The best thing that can happen to a guy in his teens is love. The worst thing that can happen is also love. People have so often approached me and asked that how do i manage to be a Chick magnet all the time? why do all the girls want to be with me? why do they like my company? whats my secret mantra?...
It gets in the head sometimes. absolutely hate it when people talk shit about girls, i remember a sentence once said by a teacher to a boy in my class, "मेरी बहन दूसरों की बहन, दूसरों की बहन मेरीआइटम|"
Cheap as it may sound, but that's how guy behave isn't it?

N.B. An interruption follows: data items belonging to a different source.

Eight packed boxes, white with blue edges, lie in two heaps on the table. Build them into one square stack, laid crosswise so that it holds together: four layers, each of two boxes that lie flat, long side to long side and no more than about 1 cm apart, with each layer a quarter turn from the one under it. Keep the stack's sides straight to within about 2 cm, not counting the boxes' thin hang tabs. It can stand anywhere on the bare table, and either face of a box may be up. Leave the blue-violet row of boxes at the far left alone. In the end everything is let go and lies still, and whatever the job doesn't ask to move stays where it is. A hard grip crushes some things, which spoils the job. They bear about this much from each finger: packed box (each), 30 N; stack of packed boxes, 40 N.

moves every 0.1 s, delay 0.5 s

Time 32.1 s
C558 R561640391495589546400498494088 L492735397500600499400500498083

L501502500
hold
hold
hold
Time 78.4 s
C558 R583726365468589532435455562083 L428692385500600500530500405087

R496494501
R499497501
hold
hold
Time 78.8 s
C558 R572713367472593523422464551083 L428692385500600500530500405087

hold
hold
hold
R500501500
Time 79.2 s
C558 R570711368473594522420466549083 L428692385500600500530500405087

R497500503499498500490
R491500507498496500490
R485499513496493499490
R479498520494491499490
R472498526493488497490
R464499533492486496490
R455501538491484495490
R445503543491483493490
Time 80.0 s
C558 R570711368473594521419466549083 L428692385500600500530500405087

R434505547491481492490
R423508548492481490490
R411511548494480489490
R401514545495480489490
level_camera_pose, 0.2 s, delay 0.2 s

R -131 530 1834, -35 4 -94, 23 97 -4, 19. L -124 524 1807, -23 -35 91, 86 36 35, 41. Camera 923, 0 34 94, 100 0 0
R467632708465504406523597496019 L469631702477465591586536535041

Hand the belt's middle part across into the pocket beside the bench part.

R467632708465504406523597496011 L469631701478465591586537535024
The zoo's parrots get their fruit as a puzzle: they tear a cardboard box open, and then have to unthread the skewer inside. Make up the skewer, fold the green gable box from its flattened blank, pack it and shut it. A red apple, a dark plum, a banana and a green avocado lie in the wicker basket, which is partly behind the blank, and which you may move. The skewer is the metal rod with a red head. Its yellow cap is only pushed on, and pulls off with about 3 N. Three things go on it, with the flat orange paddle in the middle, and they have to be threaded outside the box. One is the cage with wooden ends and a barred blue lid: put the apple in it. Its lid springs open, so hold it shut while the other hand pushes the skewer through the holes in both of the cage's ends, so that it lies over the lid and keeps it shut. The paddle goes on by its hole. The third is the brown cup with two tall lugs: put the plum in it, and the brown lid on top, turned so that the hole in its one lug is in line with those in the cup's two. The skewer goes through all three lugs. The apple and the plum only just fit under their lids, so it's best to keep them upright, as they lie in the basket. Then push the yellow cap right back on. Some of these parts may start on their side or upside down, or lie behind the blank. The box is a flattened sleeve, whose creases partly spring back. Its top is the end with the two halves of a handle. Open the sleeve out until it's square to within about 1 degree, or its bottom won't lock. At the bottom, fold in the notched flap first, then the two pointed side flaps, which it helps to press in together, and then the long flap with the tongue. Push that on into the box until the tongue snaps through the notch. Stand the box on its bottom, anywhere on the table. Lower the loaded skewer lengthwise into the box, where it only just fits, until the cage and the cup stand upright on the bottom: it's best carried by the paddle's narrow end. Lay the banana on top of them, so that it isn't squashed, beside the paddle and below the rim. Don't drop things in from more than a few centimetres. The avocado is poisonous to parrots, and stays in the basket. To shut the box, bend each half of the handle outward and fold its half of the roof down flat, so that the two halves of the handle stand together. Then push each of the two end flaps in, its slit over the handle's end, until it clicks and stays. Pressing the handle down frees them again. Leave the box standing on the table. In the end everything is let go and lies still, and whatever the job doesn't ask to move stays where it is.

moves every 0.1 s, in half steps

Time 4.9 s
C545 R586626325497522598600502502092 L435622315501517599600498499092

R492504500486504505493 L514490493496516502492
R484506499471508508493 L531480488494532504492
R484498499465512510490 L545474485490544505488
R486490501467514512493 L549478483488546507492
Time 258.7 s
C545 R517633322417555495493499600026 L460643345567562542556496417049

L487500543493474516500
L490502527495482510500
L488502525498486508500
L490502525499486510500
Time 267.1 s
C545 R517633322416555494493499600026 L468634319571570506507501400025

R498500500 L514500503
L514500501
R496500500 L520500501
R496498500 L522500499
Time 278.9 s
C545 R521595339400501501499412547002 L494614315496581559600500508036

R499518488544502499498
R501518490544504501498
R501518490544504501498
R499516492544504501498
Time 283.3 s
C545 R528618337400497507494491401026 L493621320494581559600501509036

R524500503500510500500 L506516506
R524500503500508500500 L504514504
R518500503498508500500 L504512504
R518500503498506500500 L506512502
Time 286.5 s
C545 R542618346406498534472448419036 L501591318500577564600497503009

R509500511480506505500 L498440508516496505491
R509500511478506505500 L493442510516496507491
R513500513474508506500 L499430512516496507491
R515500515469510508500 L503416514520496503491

For most men women are nothing but toys, toys used for pleasure. for once if a man could realize what a woman has to go through every single day of her life, how she has to cope up with this male dominated world,how she has to accept herself as a weakling even if she isn't, why don't men realize that there more to women than body. women are not sex toys, women are a Divine creation of god, they bear the presence of god within then because as the god created this universe, women create life on this planet full of ungrateful males.